Mit großer Erwartung und Freude kamen sowohl chorleitende als auch im Chor singende Personen ins Bürgerhaus nach Dachsenhausen. Der Kreis-Chorverband Rhein-Lahn in der Region I und der Frauenchor Dachsenhausen standen organisatorisch zur Seite und hatten alles bestens vorbereitet. Der Workshop konnte also unter optimalen Bedingungen stattfinden.

Dozent Kalpers begann mit einer intensiven Einführung zur richtigen Atmung, zum Stimmsitz, zur Artikulation und zu den verschiedenen Arten der Aussprache, zum Beispiel dergestalt, dass derselbe Vokal Begleitton bei unterschiedlichen Liedern sein kann. Anschließend widmete er sich der Erarbeitung und Interpretation der von ihm mitgebrachten Chorliteratur. Verschiedene Chorsätze, die den Teilnehmenden als Liederheft zur Verfügung gestellt wurden, standen auf dem Programm.

Das Repertoire des Workshops umfasste eine große Literaturbandbreite, darunter eine Kyrie-Meditation von Alwin Michael Schronen. ‚Irgendwo auf der Welt‘ ist ein Schlager aus den 1930er Jahren, von den Comedian Harmonists gesungen und bekannt aus eben diesem Film sowie aus ‚Ein blonder Traum‘. Nach der Mittagspause wurde zunächst ein vierstimmiger Chorsatz des deutschen Volkslieds ‚Wach auf meins Herzens Schöne‘ erarbeitet. Anschließend folgte der Song ‚Durch die schweren Zeiten‘ von Udo Lindenberg, der auch nach acht Jahren ein noch immer top-aktuelles Thema ist. Zum Abschluss präsentierte Kalpers das rhythmisch anspruchsvolle ‚Sing a Song‘, gefolgt von der irischen Volksweise ‚Down By The Sally Gardens‘, die Wehmut und Melancholie aufkommen ließ und deren eingängige Melodie einige der Teilnehmenden sicherlich bis nach Hause begleitete.

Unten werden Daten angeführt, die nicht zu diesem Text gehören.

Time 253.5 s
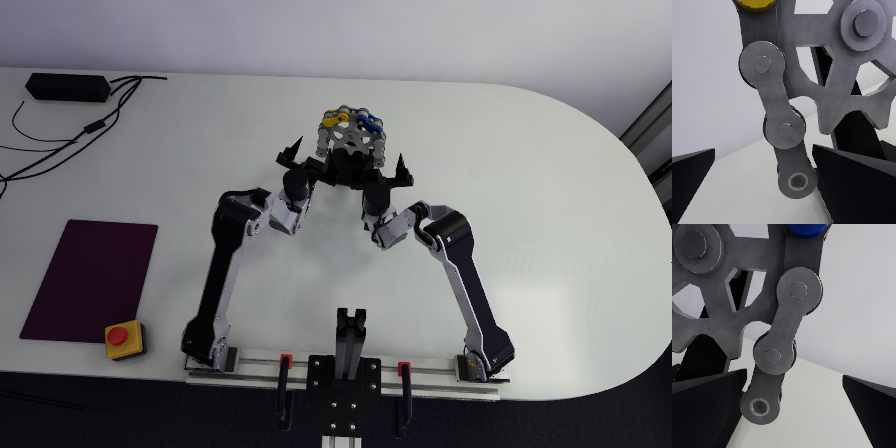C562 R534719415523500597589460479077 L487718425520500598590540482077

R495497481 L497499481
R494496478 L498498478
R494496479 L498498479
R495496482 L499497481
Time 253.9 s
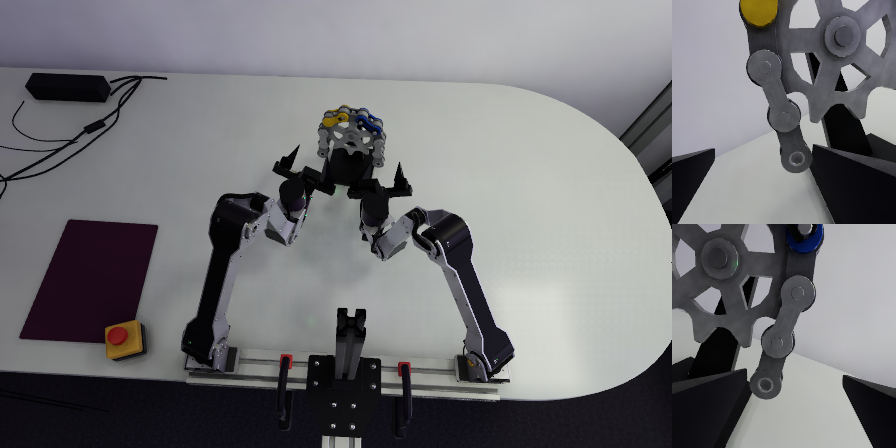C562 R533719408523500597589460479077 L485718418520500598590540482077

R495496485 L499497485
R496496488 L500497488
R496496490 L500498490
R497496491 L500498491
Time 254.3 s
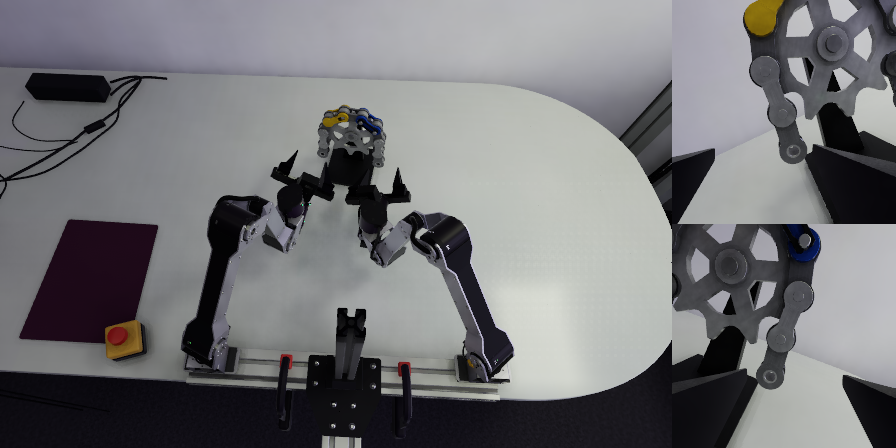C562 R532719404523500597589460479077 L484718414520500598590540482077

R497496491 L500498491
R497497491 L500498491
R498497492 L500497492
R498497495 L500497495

Abschließend bedankte sich Raimund Schäfer, der Regionalvorsitzende, bei Johannes Kaplers für den außerordentlich gelungenen und sehr lehrreichen Workshop sowie bei den Teilnehmenden für ihre engagierte Mitarbeit. Auch den Organisatoren dankte Schäfer für die perfekte Arbeit und Verpflegung. Er zog das Fazit, dass es sich um einen äußerst konstruktiven Workshop handelte, der sicherlich einer Wiederholung wert ist. Schäfer hofft darauf, dass die Erfahrungen aus dem Workshop auch in die heimischen Chöre einfließen und dort zur chormusikalischen Weiterentwicklung beitragen werden.